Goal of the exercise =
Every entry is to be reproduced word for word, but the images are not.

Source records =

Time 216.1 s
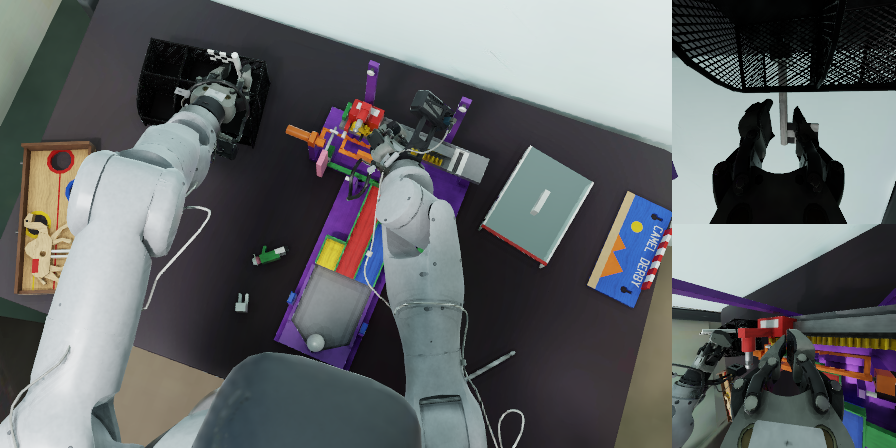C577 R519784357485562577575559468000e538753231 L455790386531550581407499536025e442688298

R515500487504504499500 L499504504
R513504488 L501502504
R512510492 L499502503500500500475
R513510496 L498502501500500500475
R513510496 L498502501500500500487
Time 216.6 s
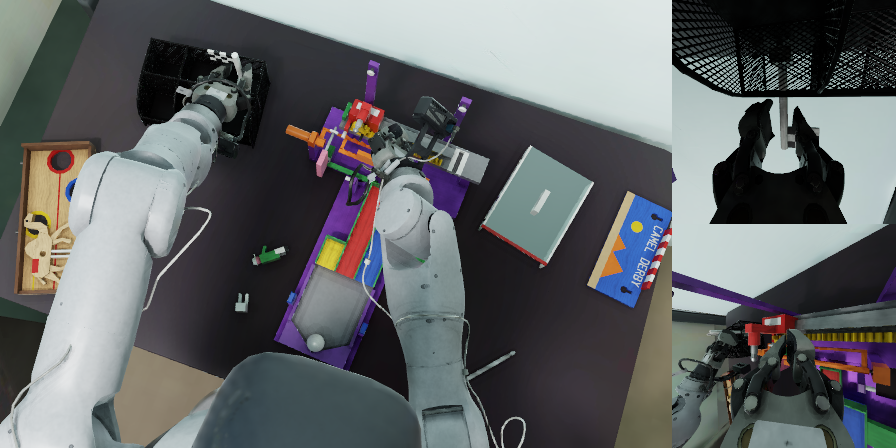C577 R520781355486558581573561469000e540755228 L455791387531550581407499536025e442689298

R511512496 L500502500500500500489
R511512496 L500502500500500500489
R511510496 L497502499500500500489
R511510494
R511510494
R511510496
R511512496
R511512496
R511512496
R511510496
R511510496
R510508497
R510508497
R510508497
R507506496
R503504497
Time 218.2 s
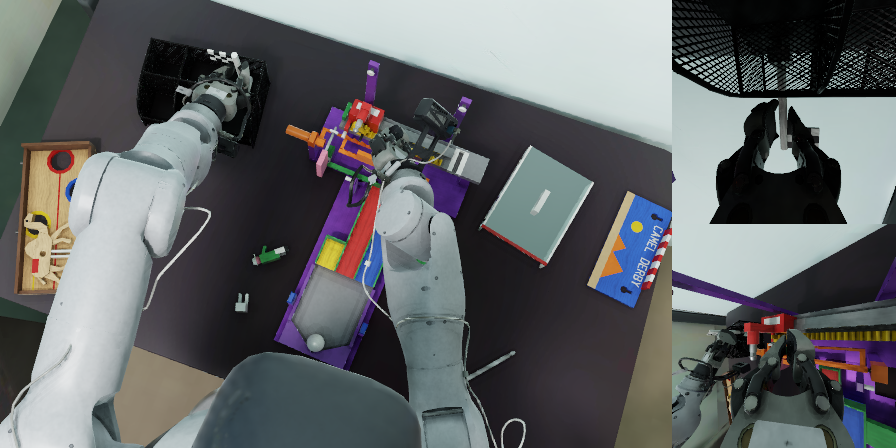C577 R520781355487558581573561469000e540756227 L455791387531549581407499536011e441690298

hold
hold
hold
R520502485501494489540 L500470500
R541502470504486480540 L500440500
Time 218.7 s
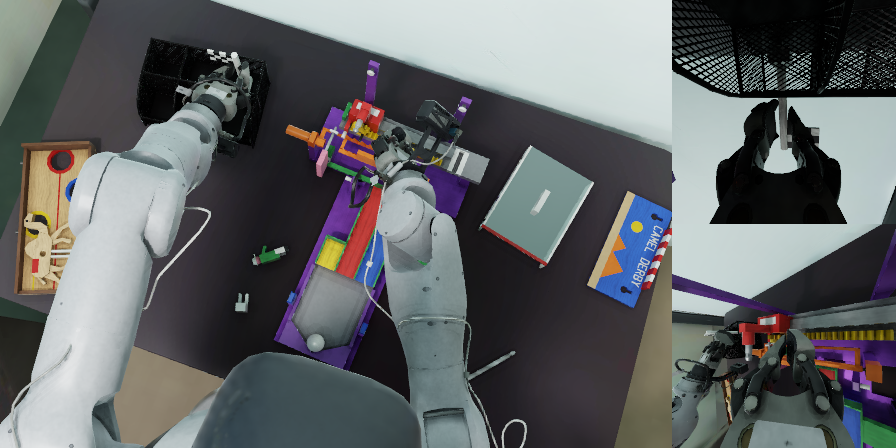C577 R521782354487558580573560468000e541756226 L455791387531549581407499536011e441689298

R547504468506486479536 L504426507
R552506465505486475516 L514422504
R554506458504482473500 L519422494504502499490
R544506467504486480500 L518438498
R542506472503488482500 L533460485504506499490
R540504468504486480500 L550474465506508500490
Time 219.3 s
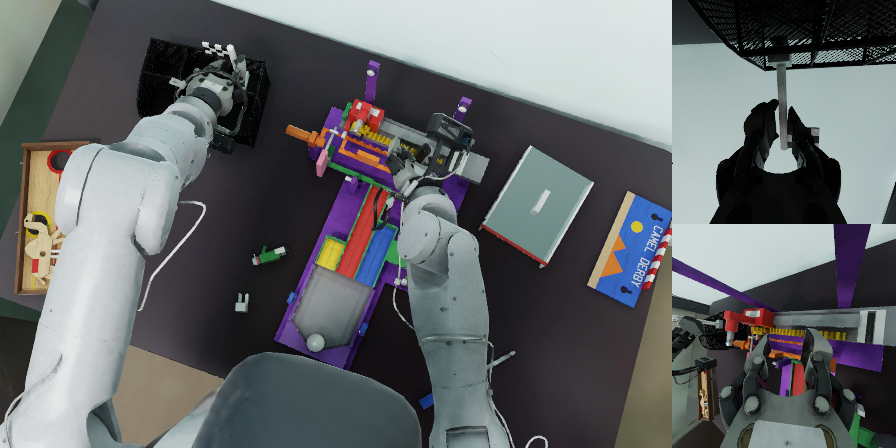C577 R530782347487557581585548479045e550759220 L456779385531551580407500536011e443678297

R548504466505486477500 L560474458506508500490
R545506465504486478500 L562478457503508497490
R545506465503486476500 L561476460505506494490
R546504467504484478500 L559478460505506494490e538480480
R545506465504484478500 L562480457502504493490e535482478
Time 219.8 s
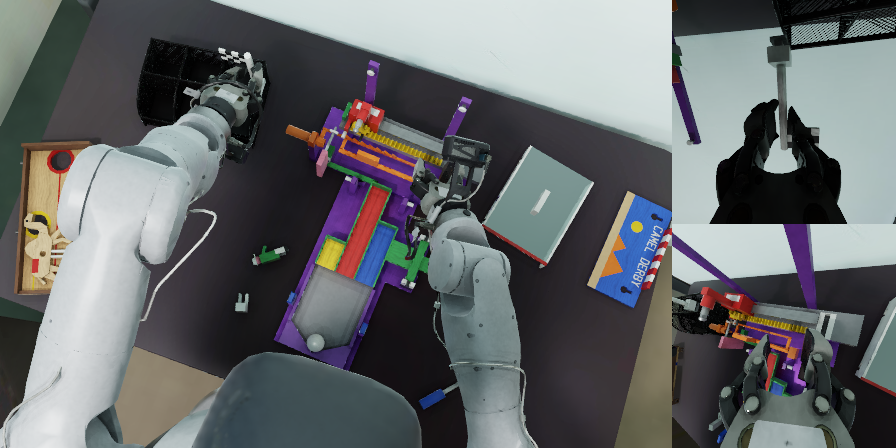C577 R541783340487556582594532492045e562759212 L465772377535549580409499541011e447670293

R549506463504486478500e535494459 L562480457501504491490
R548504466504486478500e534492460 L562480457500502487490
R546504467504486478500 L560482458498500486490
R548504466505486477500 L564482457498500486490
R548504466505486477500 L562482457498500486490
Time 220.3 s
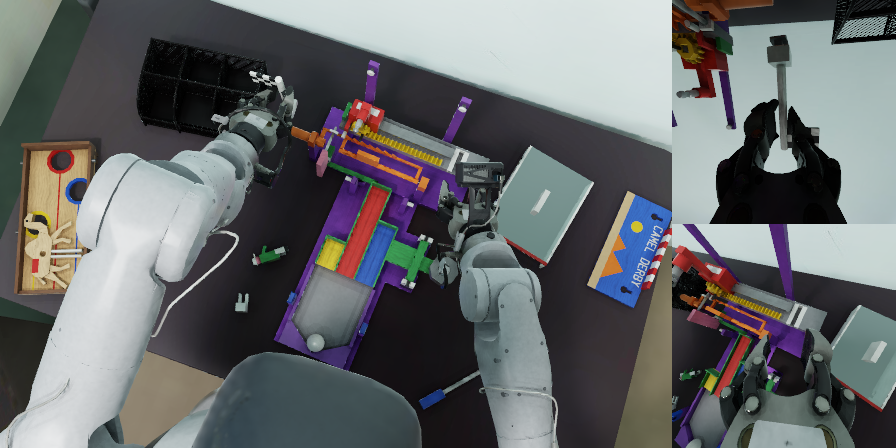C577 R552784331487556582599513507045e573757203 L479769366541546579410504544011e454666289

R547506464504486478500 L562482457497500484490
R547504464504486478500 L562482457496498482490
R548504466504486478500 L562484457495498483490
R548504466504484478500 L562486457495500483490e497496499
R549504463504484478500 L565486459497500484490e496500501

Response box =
Time 216.1 s
C577 R519784357485562577575559468000e538753231 L455790386531550581407499536025e442688298

R515500487504504499500 L499504504
R513504488 L501502504
R512510492 L499502503500500500475
R513510496 L498502501500500500475
R513510496 L498502501500500500487
Time 216.6 s
C577 R520781355486558581573561469000e540755228 L455791387531550581407499536025e442689298

R511512496 L500502500500500500489
R511512496 L500502500500500500489
R511510496 L497502499500500500489
R511510494
R511510494
R511510496
R511512496
R511512496
R511512496
R511510496
R511510496
R510508497
R510508497
R510508497
R507506496
R503504497
Time 218.2 s
C577 R520781355487558581573561469000e540756227 L455791387531549581407499536011e441690298

hold
hold
hold
R520502485501494489540 L500470500
R541502470504486480540 L500440500
Time 218.7 s
C577 R521782354487558580573560468000e541756226 L455791387531549581407499536011e441689298

R547504468506486479536 L504426507
R552506465505486475516 L514422504
R554506458504482473500 L519422494504502499490
R544506467504486480500 L518438498
R542506472503488482500 L533460485504506499490
R540504468504486480500 L550474465506508500490
Time 219.3 s
C577 R530782347487557581585548479045e550759220 L456779385531551580407500536011e443678297

R548504466505486477500 L560474458506508500490
R545506465504486478500 L562478457503508497490
R545506465503486476500 L561476460505506494490
R546504467504484478500 L559478460505506494490e538480480
R545506465504484478500 L562480457502504493490e535482478
Time 219.8 s
C577 R541783340487556582594532492045e562759212 L465772377535549580409499541011e447670293

R549506463504486478500e535494459 L562480457501504491490
R548504466504486478500e534492460 L562480457500502487490
R546504467504486478500 L560482458498500486490
R548504466505486477500 L564482457498500486490
R548504466505486477500 L562482457498500486490
Time 220.3 s
C577 R552784331487556582599513507045e573757203 L479769366541546579410504544011e454666289

R547506464504486478500 L562482457497500484490
R547504464504486478500 L562482457496498482490
R548504466504486478500 L562484457495498483490
R548504466504484478500 L562486457495500483490e497496499
R549504463504484478500 L565486459497500484490e496500501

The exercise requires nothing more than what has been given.